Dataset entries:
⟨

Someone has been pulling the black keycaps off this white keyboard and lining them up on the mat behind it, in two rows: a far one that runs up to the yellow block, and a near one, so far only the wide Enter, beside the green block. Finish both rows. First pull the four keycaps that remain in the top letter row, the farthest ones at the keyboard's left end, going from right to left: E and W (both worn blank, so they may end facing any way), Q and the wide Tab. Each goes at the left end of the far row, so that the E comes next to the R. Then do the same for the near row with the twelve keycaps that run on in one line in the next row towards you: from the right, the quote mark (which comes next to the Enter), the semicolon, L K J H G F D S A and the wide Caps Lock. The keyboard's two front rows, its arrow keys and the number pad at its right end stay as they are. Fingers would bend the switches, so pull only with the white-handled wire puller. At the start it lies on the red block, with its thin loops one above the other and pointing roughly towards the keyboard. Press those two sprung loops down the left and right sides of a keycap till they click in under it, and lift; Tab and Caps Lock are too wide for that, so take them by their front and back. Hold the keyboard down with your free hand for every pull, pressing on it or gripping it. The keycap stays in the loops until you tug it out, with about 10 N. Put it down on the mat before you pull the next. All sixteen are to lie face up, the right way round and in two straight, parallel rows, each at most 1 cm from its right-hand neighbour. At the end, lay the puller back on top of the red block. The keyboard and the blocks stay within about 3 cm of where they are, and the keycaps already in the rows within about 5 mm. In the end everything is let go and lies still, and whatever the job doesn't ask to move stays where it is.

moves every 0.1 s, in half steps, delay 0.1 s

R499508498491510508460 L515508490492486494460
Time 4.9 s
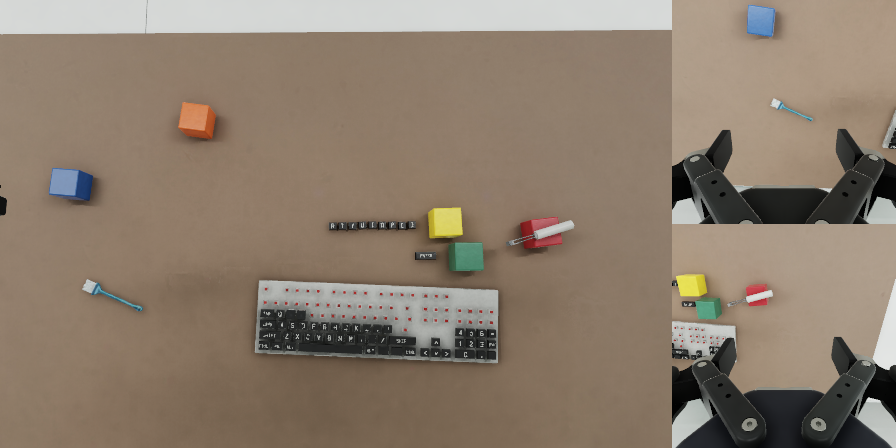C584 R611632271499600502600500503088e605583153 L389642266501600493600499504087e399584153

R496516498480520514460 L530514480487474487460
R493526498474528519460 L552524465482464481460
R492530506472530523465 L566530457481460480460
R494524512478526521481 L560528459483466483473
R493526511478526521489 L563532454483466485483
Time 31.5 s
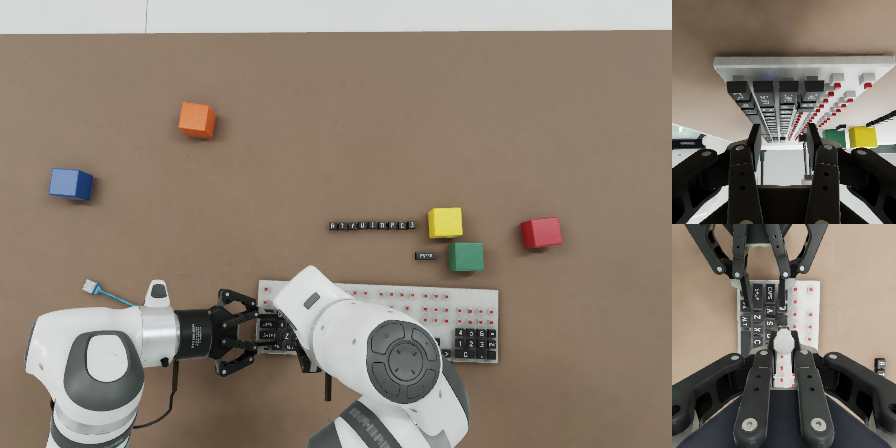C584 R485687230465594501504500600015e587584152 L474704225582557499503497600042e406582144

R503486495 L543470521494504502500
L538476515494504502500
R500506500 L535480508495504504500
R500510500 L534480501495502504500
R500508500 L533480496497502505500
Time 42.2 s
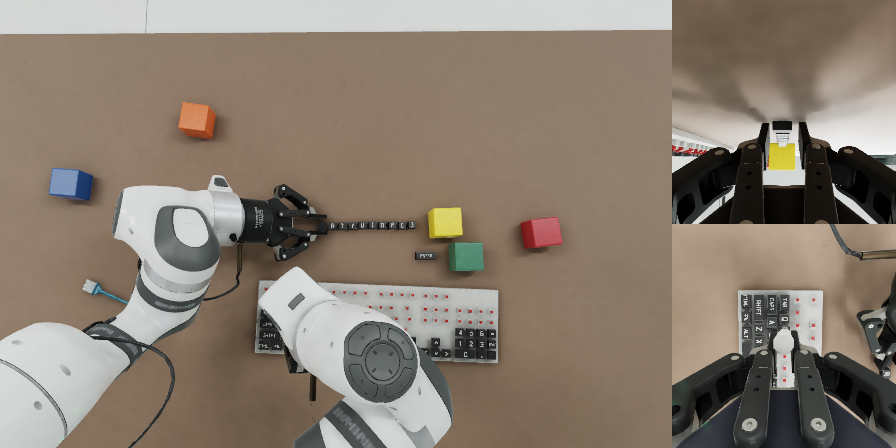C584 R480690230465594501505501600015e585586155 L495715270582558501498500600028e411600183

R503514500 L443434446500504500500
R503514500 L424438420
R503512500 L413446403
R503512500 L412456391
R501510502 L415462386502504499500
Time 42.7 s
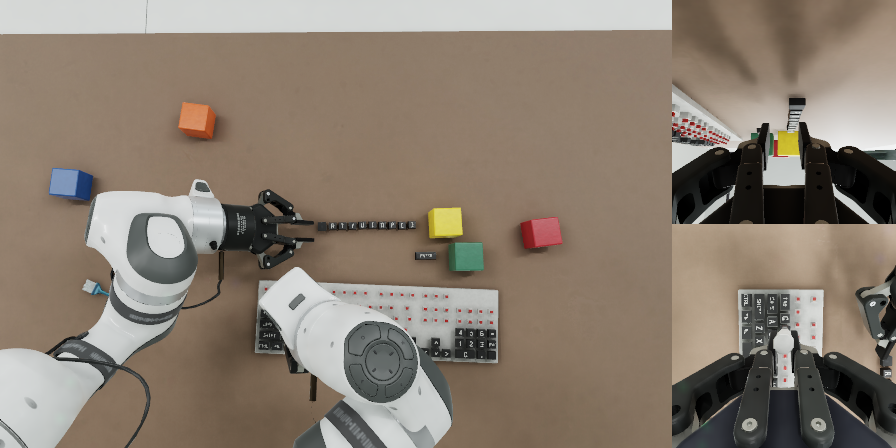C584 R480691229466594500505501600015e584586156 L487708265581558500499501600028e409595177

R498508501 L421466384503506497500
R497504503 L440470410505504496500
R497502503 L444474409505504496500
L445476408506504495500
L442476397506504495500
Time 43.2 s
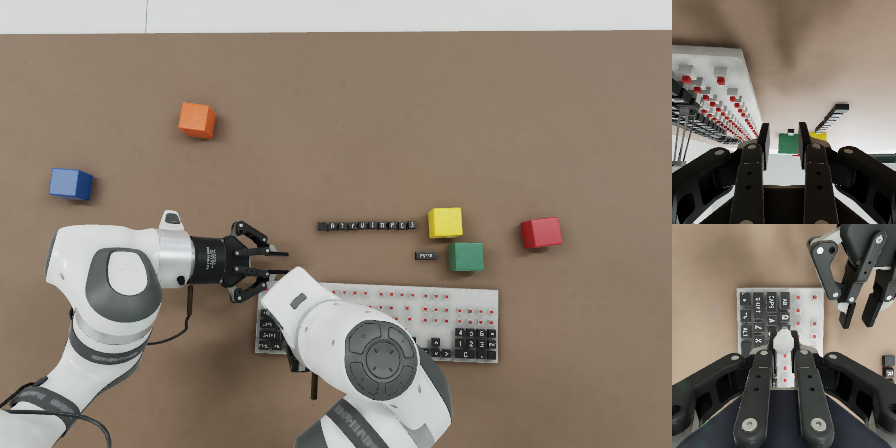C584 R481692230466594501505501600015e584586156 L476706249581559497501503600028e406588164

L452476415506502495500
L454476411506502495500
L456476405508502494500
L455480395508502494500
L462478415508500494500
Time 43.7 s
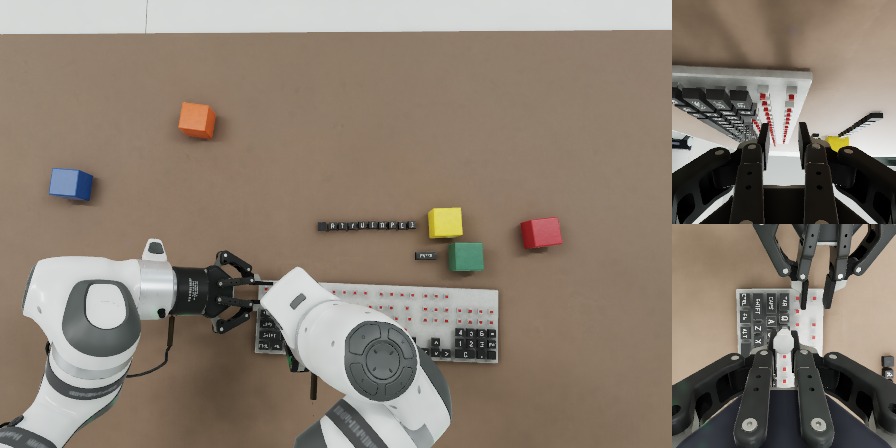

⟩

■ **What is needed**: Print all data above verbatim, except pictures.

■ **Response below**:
Someone has been pulling the black keycaps off this white keyboard and lining them up on the mat behind it, in two rows: a far one that runs up to the yellow block, and a near one, so far only the wide Enter, beside the green block. Finish both rows. First pull the four keycaps that remain in the top letter row, the farthest ones at the keyboard's left end, going from right to left: E and W (both worn blank, so they may end facing any way), Q and the wide Tab. Each goes at the left end of the far row, so that the E comes next to the R. Then do the same for the near row with the twelve keycaps that run on in one line in the next row towards you: from the right, the quote mark (which comes next to the Enter), the semicolon, L K J H G F D S A and the wide Caps Lock. The keyboard's two front rows, its arrow keys and the number pad at its right end stay as they are. Fingers would bend the switches, so pull only with the white-handled wire puller. At the start it lies on the red block, with its thin loops one above the other and pointing roughly towards the keyboard. Press those two sprung loops down the left and right sides of a keycap till they click in under it, and lift; Tab and Caps Lock are too wide for that, so take them by their front and back. Hold the keyboard down with your free hand for every pull, pressing on it or gripping it. The keycap stays in the loops until you tug it out, with about 10 N. Put it down on the mat before you pull the next. All sixteen are to lie face up, the right way round and in two straight, parallel rows, each at most 1 cm from its right-hand neighbour. At the end, lay the puller back on top of the red block. The keyboard and the blocks stay within about 3 cm of where they are, and the keycaps already in the rows within about 5 mm. In the end everything is let go and lies still, and whatever the job doesn't ask to move stays where it is.

moves every 0.1 s, in half steps, delay 0.1 s

R499508498491510508460 L515508490492486494460
Time 4.9 s
C584 R611632271499600502600500503088e605583153 L389642266501600493600499504087e399584153

R496516498480520514460 L530514480487474487460
R493526498474528519460 L552524465482464481460
R492530506472530523465 L566530457481460480460
R494524512478526521481 L560528459483466483473
R493526511478526521489 L563532454483466485483
Time 31.5 s
C584 R485687230465594501504500600015e587584152 L474704225582557499503497600042e406582144

R503486495 L543470521494504502500
L538476515494504502500
R500506500 L535480508495504504500
R500510500 L534480501495502504500
R500508500 L533480496497502505500
Time 42.2 s
C584 R480690230465594501505501600015e585586155 L495715270582558501498500600028e411600183

R503514500 L443434446500504500500
R503514500 L424438420
R503512500 L413446403
R503512500 L412456391
R501510502 L415462386502504499500
Time 42.7 s
C584 R480691229466594500505501600015e584586156 L487708265581558500499501600028e409595177

R498508501 L421466384503506497500
R497504503 L440470410505504496500
R497502503 L444474409505504496500
L445476408506504495500
L442476397506504495500
Time 43.2 s
C584 R481692230466594501505501600015e584586156 L476706249581559497501503600028e406588164

L452476415506502495500
L454476411506502495500
L456476405508502494500
L455480395508502494500
L462478415508500494500
Time 43.7 s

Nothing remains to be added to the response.